Oleś Brothers & Theo Jörgensmann: Przystanek Wrocław

Autor: 
Lech Basel
Autor zdjęcia: 
Lech Basel

Czwarty, z zaplanowanych ośmiu koncertów niezwykłej Transgression Tour braci Bartłomieja i Marcina Olesiów z niemieckim klarnecistą Theo Jörgensmannem miał miejsce w niedzielę we wrocławskim Centrum Kultury AGORA. Niezwykłej, bowiem zorganizowanej z okazji dziesięciolecia współpracy tych artystów, 65. urodzin Theo Jörgensmanna a 40. braci Oleś. Na dodatek jej nazwa wywodzi się z tytułu nagranej dla szwajcarskiej wytwórni Hut Hat Records ich najnowszej płyty pt. "Transgression". I właśnie utwory z tej płyty usłyszeliśmy we Wrocławiu.

Od pierwszych taktów słychać było i widać,że te wszystkie wymienione przeze mnie cyfry mają duże znaczenie. Idealnie pasuje tu powiedzenie : Jazz is about being in the moment.
Doskonałe zgranie,porozumiewanie się drobnymi gestami, spojrzeniami czy też, tak rzadko widywanym na jazzowych scenach, uśmiechem to z całą pewnością jeden z efektów ich dziesięcioletniej współpracy. Tak jak dopracowane współbrzmienia, precyzyjnie rozdzielone partie zespołowe i solowe, swoboda i wyraźne zadowolenie ze wspólnej gry.

Połączenie ogromnego doświadczenia światowej klasy wirtuoza jazzowego klarnetu, jakim bez wątpienia jest Theo Jörgensmann ze specyficznym momentem kariery braci Oleś, którym 40 lat minęło jak jeden dzień a oni w wielu aspektach grania zachowali ciągle jeszcze młodzieńczą fantazję wzbogaconą niemałym już doświadczeniem i wiedzą zarówno wykonawczą jak i kompozytorską. Wszystko to sprawiło,że ich koncertu słuchałem z dużą przyjemnością. Tak jak i dość licznie zgromadzona publiczność, która gorąco oklaskiwała efektowne solówki wszystkich członków tego tria.
Jeżeli do tych czysto muzycznych atutów dołożyć dobre nagłośnienie i nareszcie porządne oświetlenie sceny to z pewnością nikt nie żałował tak dalekiej wyprawy w ten niedzielny wieczór. CK Agora nie leży bowiem w centrum Wrocławia, ja zaliczyłem godzinną nieomal wyprawę jednym autobusem i dwoma tramwajami.
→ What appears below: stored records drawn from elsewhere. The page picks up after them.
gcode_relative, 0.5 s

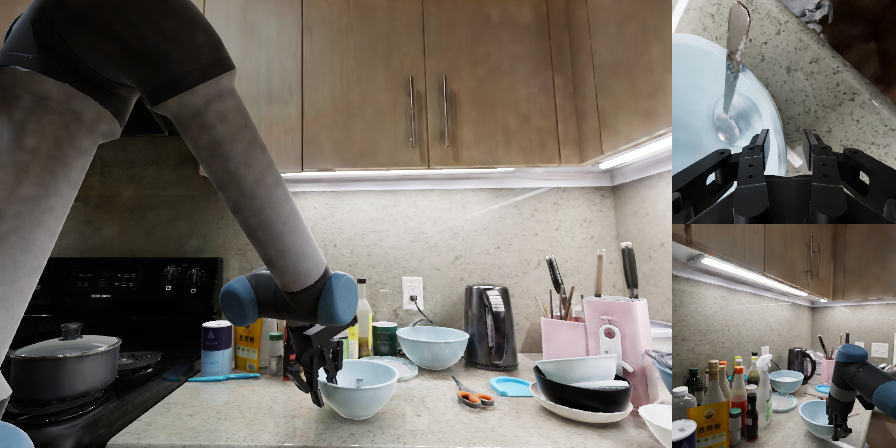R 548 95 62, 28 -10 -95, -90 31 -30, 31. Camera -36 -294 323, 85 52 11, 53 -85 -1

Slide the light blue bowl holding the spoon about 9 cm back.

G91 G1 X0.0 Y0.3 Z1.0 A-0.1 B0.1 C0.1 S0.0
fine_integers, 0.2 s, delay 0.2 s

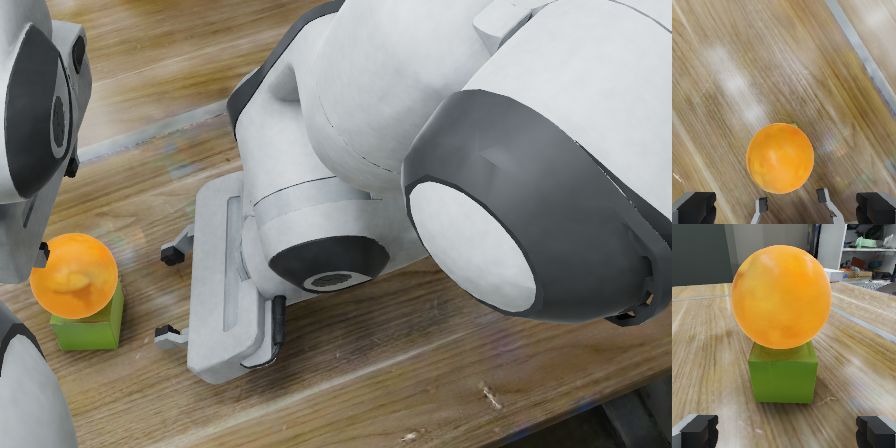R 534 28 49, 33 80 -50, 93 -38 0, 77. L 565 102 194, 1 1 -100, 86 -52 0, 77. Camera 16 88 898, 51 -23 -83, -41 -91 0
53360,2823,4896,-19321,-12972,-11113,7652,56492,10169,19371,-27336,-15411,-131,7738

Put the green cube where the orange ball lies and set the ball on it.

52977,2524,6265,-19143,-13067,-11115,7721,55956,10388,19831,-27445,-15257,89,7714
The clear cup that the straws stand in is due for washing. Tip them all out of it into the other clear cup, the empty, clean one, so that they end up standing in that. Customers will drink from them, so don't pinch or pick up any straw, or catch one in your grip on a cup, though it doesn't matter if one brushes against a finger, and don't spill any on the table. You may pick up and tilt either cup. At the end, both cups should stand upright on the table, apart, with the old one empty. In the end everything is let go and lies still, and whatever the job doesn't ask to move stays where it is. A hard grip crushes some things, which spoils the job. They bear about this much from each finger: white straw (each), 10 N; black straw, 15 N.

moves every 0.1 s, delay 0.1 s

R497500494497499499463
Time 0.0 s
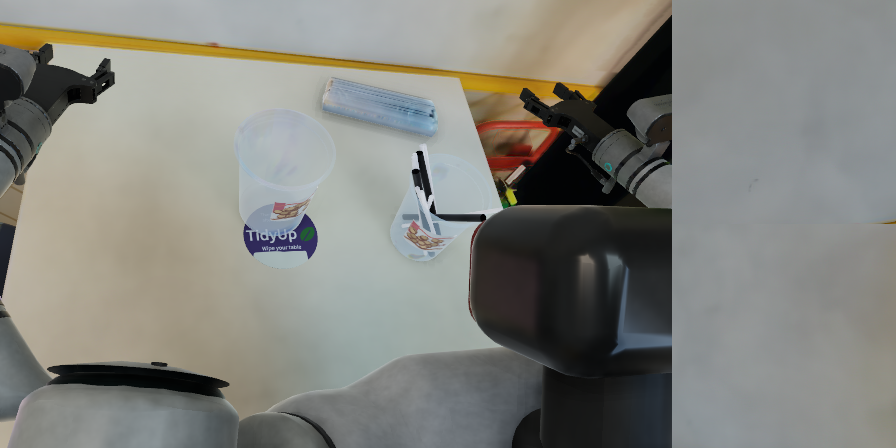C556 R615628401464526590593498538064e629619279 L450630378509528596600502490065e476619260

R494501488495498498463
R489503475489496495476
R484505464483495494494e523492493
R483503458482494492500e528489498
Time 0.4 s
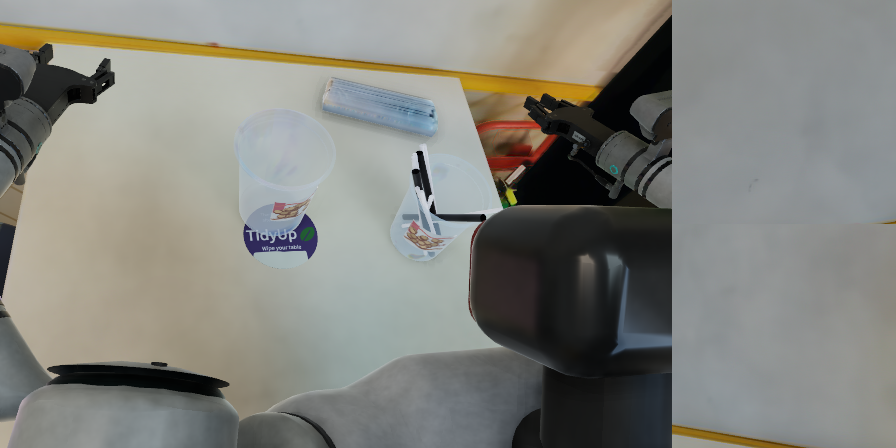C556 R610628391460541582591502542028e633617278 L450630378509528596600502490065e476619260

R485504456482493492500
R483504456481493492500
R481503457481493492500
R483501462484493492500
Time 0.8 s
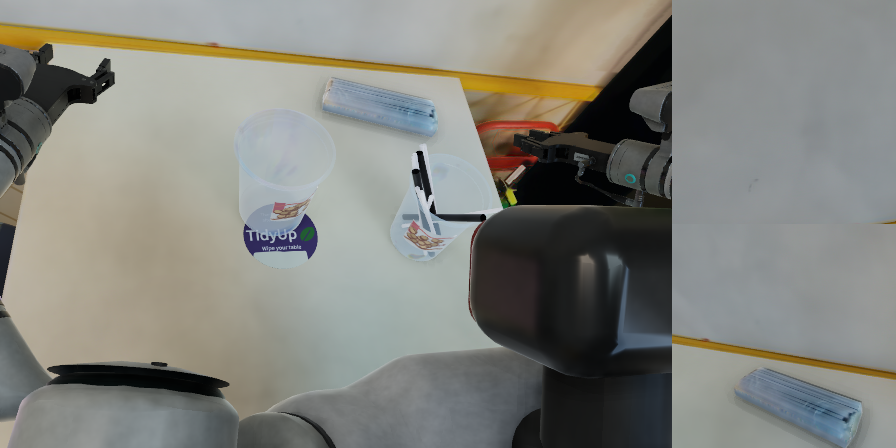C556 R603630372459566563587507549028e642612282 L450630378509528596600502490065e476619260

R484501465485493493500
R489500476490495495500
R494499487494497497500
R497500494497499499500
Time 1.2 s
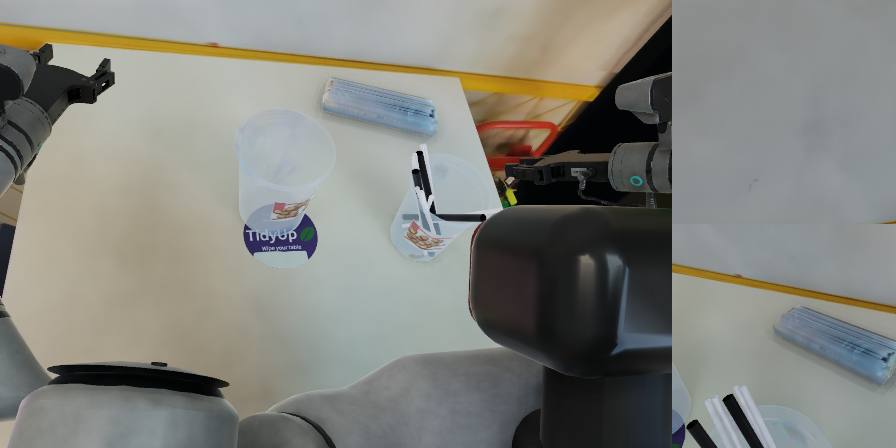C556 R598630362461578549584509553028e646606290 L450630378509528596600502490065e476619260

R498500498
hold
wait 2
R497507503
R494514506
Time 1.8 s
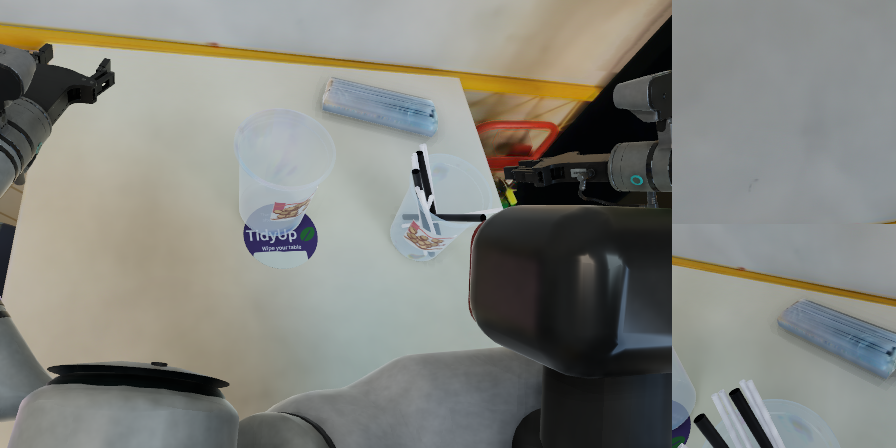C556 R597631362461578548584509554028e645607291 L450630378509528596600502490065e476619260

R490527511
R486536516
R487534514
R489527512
Aby zakończyć już tę numerologiczną nieco relację dodam,że niewątpliwie mieliśmy we Wrocławiu dużo szczęścia. Po trzech koncertach muzycy byli już dobrze rozgrzani a zarazem jeszcze nie zmęczeni trudami grania codziennie jednego koncertu w innym mieście.
Tak. To był dobry moment na taki dobry jazz.